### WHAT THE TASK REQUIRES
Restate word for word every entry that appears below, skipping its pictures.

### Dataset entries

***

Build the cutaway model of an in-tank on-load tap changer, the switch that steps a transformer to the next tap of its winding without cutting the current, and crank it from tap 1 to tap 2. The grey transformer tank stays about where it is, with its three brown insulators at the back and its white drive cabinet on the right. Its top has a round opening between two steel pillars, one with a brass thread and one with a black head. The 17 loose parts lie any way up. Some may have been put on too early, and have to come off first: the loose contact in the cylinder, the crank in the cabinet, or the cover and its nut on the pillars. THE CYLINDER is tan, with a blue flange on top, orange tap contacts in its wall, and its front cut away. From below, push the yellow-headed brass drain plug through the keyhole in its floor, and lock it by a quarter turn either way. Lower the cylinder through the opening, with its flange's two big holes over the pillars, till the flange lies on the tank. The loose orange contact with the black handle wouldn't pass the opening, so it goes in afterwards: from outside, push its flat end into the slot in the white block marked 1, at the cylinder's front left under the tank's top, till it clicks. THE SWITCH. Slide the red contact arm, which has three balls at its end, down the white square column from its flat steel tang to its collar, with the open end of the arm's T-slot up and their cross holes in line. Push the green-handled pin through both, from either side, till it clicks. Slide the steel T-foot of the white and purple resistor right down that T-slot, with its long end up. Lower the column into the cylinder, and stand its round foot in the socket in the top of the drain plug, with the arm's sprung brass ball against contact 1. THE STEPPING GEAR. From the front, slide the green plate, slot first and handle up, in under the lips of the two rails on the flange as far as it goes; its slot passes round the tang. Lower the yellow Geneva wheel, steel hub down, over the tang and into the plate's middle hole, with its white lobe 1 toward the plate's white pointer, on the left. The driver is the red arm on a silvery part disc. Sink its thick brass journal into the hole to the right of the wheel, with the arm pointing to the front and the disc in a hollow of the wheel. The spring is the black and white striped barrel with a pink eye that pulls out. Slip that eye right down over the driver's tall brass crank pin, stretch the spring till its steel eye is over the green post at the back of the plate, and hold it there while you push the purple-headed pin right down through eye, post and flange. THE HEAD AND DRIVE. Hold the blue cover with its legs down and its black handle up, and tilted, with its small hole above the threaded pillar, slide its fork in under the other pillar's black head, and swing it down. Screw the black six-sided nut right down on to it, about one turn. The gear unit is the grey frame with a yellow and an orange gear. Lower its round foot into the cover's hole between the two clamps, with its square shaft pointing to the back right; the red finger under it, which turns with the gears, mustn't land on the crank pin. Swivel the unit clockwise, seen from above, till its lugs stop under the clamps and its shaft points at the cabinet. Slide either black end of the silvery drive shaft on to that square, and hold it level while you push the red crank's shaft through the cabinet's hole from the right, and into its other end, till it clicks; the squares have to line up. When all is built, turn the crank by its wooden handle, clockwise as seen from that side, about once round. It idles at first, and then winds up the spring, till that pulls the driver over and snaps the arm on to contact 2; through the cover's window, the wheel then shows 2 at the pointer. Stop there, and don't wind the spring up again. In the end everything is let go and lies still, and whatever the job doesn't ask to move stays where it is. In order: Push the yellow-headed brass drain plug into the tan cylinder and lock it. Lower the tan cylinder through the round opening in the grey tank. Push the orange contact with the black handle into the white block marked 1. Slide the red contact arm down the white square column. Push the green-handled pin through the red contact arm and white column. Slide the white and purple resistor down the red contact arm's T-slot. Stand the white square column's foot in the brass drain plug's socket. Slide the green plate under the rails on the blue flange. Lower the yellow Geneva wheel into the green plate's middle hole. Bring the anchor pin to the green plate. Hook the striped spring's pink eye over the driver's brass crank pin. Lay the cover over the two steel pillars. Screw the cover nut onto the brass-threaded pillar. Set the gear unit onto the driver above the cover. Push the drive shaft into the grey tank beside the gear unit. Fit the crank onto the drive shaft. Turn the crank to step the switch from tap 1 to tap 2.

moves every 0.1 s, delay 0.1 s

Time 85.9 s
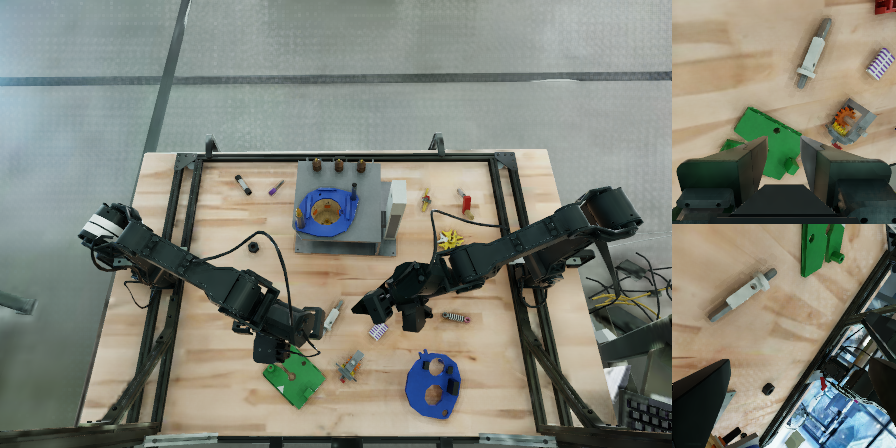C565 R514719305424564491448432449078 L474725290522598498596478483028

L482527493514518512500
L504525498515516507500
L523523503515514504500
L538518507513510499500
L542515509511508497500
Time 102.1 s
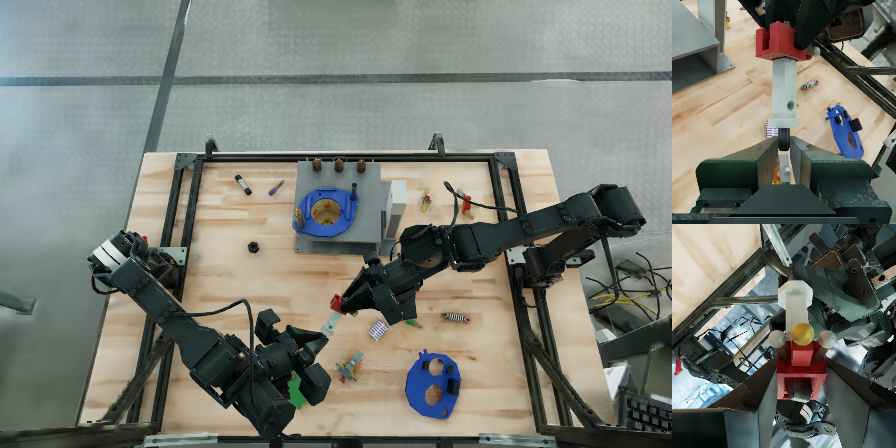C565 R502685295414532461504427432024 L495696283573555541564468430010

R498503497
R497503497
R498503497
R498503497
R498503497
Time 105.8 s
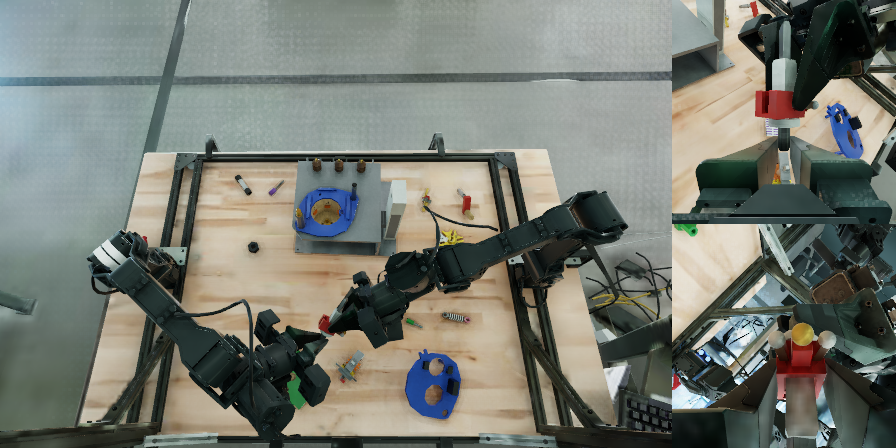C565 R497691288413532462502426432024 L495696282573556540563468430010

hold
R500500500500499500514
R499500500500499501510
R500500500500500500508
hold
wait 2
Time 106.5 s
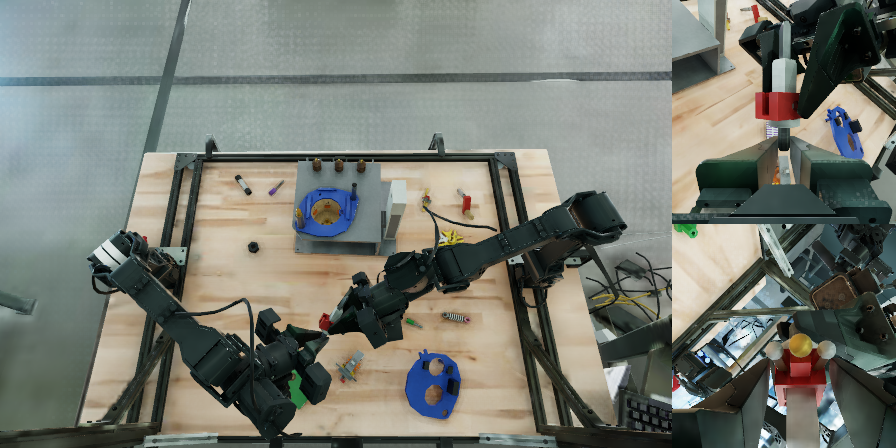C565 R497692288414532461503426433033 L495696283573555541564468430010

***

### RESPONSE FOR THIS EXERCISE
Build the cutaway model of an in-tank on-load tap changer, the switch that steps a transformer to the next tap of its winding without cutting the current, and crank it from tap 1 to tap 2. The grey transformer tank stays about where it is, with its three brown insulators at the back and its white drive cabinet on the right. Its top has a round opening between two steel pillars, one with a brass thread and one with a black head. The 17 loose parts lie any way up. Some may have been put on too early, and have to come off first: the loose contact in the cylinder, the crank in the cabinet, or the cover and its nut on the pillars. THE CYLINDER is tan, with a blue flange on top, orange tap contacts in its wall, and its front cut away. From below, push the yellow-headed brass drain plug through the keyhole in its floor, and lock it by a quarter turn either way. Lower the cylinder through the opening, with its flange's two big holes over the pillars, till the flange lies on the tank. The loose orange contact with the black handle wouldn't pass the opening, so it goes in afterwards: from outside, push its flat end into the slot in the white block marked 1, at the cylinder's front left under the tank's top, till it clicks. THE SWITCH. Slide the red contact arm, which has three balls at its end, down the white square column from its flat steel tang to its collar, with the open end of the arm's T-slot up and their cross holes in line. Push the green-handled pin through both, from either side, till it clicks. Slide the steel T-foot of the white and purple resistor right down that T-slot, with its long end up. Lower the column into the cylinder, and stand its round foot in the socket in the top of the drain plug, with the arm's sprung brass ball against contact 1. THE STEPPING GEAR. From the front, slide the green plate, slot first and handle up, in under the lips of the two rails on the flange as far as it goes; its slot passes round the tang. Lower the yellow Geneva wheel, steel hub down, over the tang and into the plate's middle hole, with its white lobe 1 toward the plate's white pointer, on the left. The driver is the red arm on a silvery part disc. Sink its thick brass journal into the hole to the right of the wheel, with the arm pointing to the front and the disc in a hollow of the wheel. The spring is the black and white striped barrel with a pink eye that pulls out. Slip that eye right down over the driver's tall brass crank pin, stretch the spring till its steel eye is over the green post at the back of the plate, and hold it there while you push the purple-headed pin right down through eye, post and flange. THE HEAD AND DRIVE. Hold the blue cover with its legs down and its black handle up, and tilted, with its small hole above the threaded pillar, slide its fork in under the other pillar's black head, and swing it down. Screw the black six-sided nut right down on to it, about one turn. The gear unit is the grey frame with a yellow and an orange gear. Lower its round foot into the cover's hole between the two clamps, with its square shaft pointing to the back right; the red finger under it, which turns with the gears, mustn't land on the crank pin. Swivel the unit clockwise, seen from above, till its lugs stop under the clamps and its shaft points at the cabinet. Slide either black end of the silvery drive shaft on to that square, and hold it level while you push the red crank's shaft through the cabinet's hole from the right, and into its other end, till it clicks; the squares have to line up. When all is built, turn the crank by its wooden handle, clockwise as seen from that side, about once round. It idles at first, and then winds up the spring, till that pulls the driver over and snaps the arm on to contact 2; through the cover's window, the wheel then shows 2 at the pointer. Stop there, and don't wind the spring up again. In the end everything is let go and lies still, and whatever the job doesn't ask to move stays where it is. In order: Push the yellow-headed brass drain plug into the tan cylinder and lock it. Lower the tan cylinder through the round opening in the grey tank. Push the orange contact with the black handle into the white block marked 1. Slide the red contact arm down the white square column. Push the green-handled pin through the red contact arm and white column. Slide the white and purple resistor down the red contact arm's T-slot. Stand the white square column's foot in the brass drain plug's socket. Slide the green plate under the rails on the blue flange. Lower the yellow Geneva wheel into the green plate's middle hole. Bring the anchor pin to the green plate. Hook the striped spring's pink eye over the driver's brass crank pin. Lay the cover over the two steel pillars. Screw the cover nut onto the brass-threaded pillar. Set the gear unit onto the driver above the cover. Push the drive shaft into the grey tank beside the gear unit. Fit the crank onto the drive shaft. Turn the crank to step the switch from tap 1 to tap 2.

moves every 0.1 s, delay 0.1 s

Time 85.9 s
C565 R514719305424564491448432449078 L474725290522598498596478483028

L482527493514518512500
L504525498515516507500
L523523503515514504500
L538518507513510499500
L542515509511508497500
Time 102.1 s
C565 R502685295414532461504427432024 L495696283573555541564468430010

R498503497
R497503497
R498503497
R498503497
R498503497
Time 105.8 s
C565 R497691288413532462502426432024 L495696282573556540563468430010

hold
R500500500500499500514
R499500500500499501510
R500500500500500500508
hold
wait 2
Time 106.5 s
C565 R497692288414532461503426433033 L495696283573555541564468430010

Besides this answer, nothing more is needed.